Today I vibe coded a small project with Gemini, which fetches all the entries from a WordPress blog, and then extracts core arguments and key facts from them.
To my surprise, Gemini generates the code correctly in almost one-shot.
I used Ollama locally with a gemma3:12b model for this project, because I like to have absolute privacy and don’t want to pay any token fees. Also, for simple tasks like this, a local LLM is good enough.
The project turns out to be very simple, with just two Python scripts.
- scrapper.py
- analyzer.py
The scrapper is very simple, with requests and BeatifulSoup packages being used.
For the analyzer, there are a few tricky parts I like to take notes here.
In order to talk to the model, you just need to create a client with the ollama package, and the Ollama host is on http://localhost:11434 by default.
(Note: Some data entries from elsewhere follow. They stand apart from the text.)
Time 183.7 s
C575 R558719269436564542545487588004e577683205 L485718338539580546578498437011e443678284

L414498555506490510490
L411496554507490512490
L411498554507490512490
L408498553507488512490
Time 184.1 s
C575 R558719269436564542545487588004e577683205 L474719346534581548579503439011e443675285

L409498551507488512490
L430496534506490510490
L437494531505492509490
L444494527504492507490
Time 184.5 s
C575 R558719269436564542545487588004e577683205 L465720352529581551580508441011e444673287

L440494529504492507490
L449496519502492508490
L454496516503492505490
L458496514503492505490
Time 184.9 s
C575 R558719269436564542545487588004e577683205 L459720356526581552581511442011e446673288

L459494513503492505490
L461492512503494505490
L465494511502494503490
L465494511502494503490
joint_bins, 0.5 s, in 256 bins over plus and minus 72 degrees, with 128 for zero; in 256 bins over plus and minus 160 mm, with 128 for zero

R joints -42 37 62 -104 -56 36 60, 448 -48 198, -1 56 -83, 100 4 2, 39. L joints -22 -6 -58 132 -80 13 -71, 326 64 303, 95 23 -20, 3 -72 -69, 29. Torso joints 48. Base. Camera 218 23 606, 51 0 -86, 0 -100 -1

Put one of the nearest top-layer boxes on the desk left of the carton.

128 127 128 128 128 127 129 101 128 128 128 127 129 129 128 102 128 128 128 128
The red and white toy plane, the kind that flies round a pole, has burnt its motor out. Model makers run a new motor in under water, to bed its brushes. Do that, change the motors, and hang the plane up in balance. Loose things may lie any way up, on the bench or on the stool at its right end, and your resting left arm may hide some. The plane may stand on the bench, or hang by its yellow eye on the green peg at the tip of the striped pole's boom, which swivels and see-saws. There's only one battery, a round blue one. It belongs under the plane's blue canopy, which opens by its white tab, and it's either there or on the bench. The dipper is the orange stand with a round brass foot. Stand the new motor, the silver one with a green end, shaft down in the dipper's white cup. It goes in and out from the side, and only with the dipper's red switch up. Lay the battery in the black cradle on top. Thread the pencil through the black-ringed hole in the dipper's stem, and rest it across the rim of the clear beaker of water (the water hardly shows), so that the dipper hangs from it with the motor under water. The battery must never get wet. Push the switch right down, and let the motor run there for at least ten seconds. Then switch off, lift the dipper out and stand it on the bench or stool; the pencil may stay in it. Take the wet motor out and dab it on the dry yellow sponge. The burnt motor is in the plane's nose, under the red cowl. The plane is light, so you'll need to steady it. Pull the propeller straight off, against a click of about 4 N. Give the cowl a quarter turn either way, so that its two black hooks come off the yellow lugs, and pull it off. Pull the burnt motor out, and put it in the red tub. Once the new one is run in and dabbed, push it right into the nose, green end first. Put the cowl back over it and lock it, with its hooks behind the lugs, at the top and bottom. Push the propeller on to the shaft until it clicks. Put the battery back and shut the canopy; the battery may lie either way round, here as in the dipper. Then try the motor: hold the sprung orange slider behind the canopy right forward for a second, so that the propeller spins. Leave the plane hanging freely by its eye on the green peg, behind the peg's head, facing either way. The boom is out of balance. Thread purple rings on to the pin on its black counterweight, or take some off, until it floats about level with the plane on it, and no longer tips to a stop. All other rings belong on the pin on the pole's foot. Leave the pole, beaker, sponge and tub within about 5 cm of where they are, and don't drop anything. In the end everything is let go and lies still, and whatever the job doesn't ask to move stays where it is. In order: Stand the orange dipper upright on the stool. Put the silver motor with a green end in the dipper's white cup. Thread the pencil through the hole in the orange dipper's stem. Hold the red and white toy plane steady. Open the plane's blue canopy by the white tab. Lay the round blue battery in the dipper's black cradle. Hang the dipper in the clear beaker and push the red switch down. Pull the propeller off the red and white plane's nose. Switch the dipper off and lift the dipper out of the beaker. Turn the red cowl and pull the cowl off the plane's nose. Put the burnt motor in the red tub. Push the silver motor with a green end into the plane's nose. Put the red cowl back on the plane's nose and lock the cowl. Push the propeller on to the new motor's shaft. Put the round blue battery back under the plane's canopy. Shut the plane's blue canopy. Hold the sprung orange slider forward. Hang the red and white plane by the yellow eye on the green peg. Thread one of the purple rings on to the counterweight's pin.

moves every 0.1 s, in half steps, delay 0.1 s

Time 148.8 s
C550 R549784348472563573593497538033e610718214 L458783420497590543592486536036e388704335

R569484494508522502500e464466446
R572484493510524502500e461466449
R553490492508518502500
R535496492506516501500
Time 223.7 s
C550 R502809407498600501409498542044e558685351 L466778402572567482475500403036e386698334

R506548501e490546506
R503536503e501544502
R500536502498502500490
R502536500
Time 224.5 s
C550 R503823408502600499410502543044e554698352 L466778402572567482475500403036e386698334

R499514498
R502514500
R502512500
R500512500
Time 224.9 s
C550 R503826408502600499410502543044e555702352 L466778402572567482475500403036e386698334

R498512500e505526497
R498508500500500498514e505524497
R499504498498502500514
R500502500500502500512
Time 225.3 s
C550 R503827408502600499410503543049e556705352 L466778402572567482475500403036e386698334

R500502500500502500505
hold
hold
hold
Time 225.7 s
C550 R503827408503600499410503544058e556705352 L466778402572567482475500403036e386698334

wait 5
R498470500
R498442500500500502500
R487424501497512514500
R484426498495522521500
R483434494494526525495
For each LLM chat call, I specified a system prompt and a user prompt in the message, together with a format argument with json as the value, so that I always get well formed json responses from the model.
I also assigned temporature and num_ctx (context length) arguments. A lower temporature hyperparameter allows the model to generate more deterministic results, and you need to assign proper context length argument so that it does not exceed the model’s limit.
Lastly, since I have hundreds of posts to be summarized, I used a batching + 2 step summarization approach to avoid exceeding context window limit.
I’m very satisfied with the result. Absolute privacy + zero token fee + no 3rd party agent frameworks used!
Maybe in the future I would explore more interesting ideas using local models with Ollama.